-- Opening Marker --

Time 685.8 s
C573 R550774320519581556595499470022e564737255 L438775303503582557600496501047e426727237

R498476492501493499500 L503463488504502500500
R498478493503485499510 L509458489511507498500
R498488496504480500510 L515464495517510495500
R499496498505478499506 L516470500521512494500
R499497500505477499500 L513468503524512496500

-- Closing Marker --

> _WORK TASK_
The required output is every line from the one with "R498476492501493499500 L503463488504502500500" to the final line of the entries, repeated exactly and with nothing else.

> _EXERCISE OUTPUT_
R498476492501493499500 L503463488504502500500
R498478493503485499510 L509458489511507498500
R498488496504480500510 L515464495517510495500
R499496498505478499506 L516470500521512494500
R499497500505477499500 L513468503524512496500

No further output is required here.